My ex is one of the unfulfilled. Aren’t we all? But with Debs it has a realness about it you can touch. A quality of utter despair permeates her, day in, day out. Those books, the self-help jobs, they’d say there was some masochistic attraction, some denial on one or both of our parts that forced the usual ‘two negatives repel’ ruling to be ignored. Whatever, we were bad for each other, that was the deal. No matter how you dressed it up, no matter how much either of us had tried to make it work, it didn’t. End of story. That our past was the stuff of horror stories didn’t help.

I took the route through to the Grassmarket, along Holyrood Road. At the foot of St Mary’s Street there are two jakey dens. On a bad day, drivers at the crossroads get the added challenge of navigating Omega cider bottles. Today, it was all clear.

A new Holiday Inn was going up, another chrome-and-glass eyesore. This time in the grounds of St Patrick’s Church: let’s get that history put in place, tucked away. Concrete, can’t get enough of it round here.

I shuffled through the area we call the Pubic Triangle: skin bars and brassers all the way along to Lothian Road. For this neck of town, think Student Central. Have I a Paul Calf attitude to them? Have I ever. Day I see a student paying for a bag of chips with a cheque, I’ll dispense a lesson he won’t forget.

The walking bit wasn’t for me. I jumped in a Joe Baxi. Turned out I had my times wrong anyway; I was running about half an hour late. Hoped Debs would believe my ‘on the way’ text message and hang fire.

Taxi driver said, ‘You’ll get an on-the-spot fine if you don’t put on the seat belt.’

‘What?’

‘It’s the new law – fines for not wearing the belts.’

Was I in the mood for this? Clue: no. ‘City’s full of radge ideas.’

I saw eyes appear in the rear-view mirror. ‘Y’see, that’s what I get for trying to do you a favour – nothing but abuse!’


Abuse?
I only said—’

‘Yeah, well, don’t . . . or you’ll be fucking walking.’

It was a classic ‘It’s my ball and I’ll say who’s playing’ statement. Got my goat. ‘It’s your empire, pal. You make the rules.’

A screech of the brakes.

‘Do I look like I’m taking the fucking piss, boy? Always the same with you fucking winos.’

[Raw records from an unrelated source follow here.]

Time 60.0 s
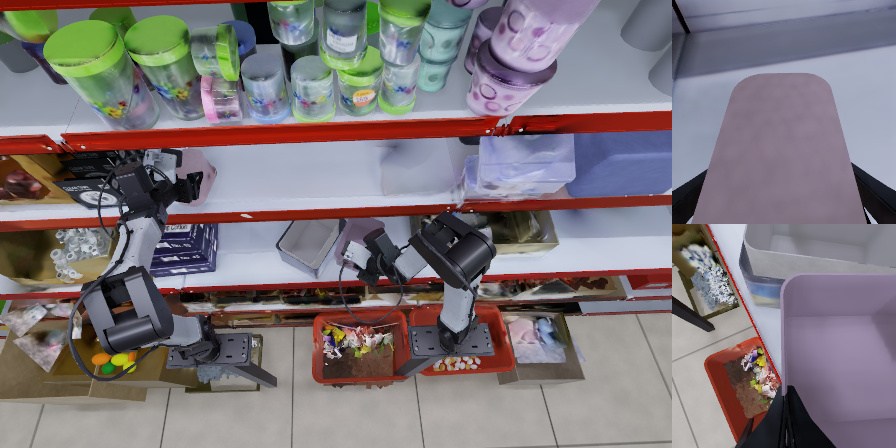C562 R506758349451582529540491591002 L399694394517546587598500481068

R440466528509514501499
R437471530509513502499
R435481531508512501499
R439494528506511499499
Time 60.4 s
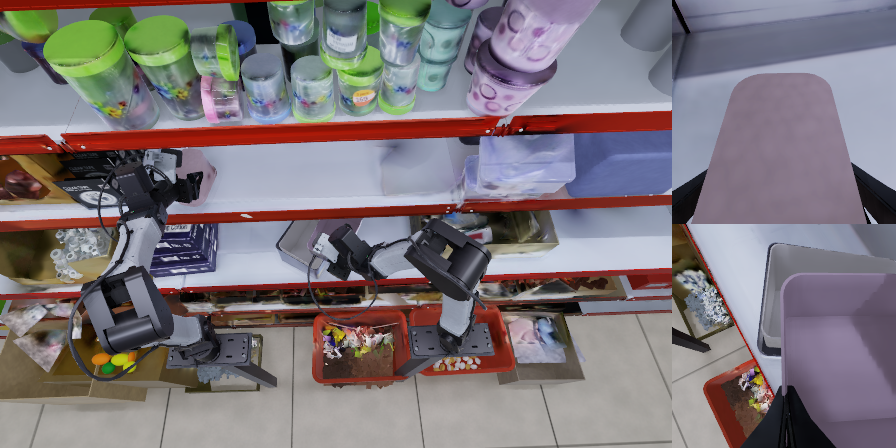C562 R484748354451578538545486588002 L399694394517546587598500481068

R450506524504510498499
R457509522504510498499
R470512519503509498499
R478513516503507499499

What was with this guy? He had the full-on kebab-meat complexion, about to tip me on the street for answering back. I felt my blood surge. ‘You sound like you’re full of shit, is what you sound like . . . Why don’t you try throwing me out of your fucking cab?’


You what
?’

I fired a hand through the cash slot, grabbed his ear and pulled his head into the Perspex. The cab shook with the thud of it.

‘Hearing better now?’ I said.

He slunk back, cowered against the wheel, then grabbed up the radio.

I got out.

Had to catch the bus on the slow route. By the time I got to the caf in the West End, Debs seethed.

‘I’m sorry, I ran into some transport difficulties.’

She said nothing – always a bad sign. I ignored it, asked if we should order.

The waitress came. I said, ‘Two coffees.’

She asked, ‘What kind of coffee?’

‘Oh, Christ, this rigmarole . . . Brown ones.’

Debs crossed her legs, smiled sweetly at the waitress, said, ‘Two lattes, please.’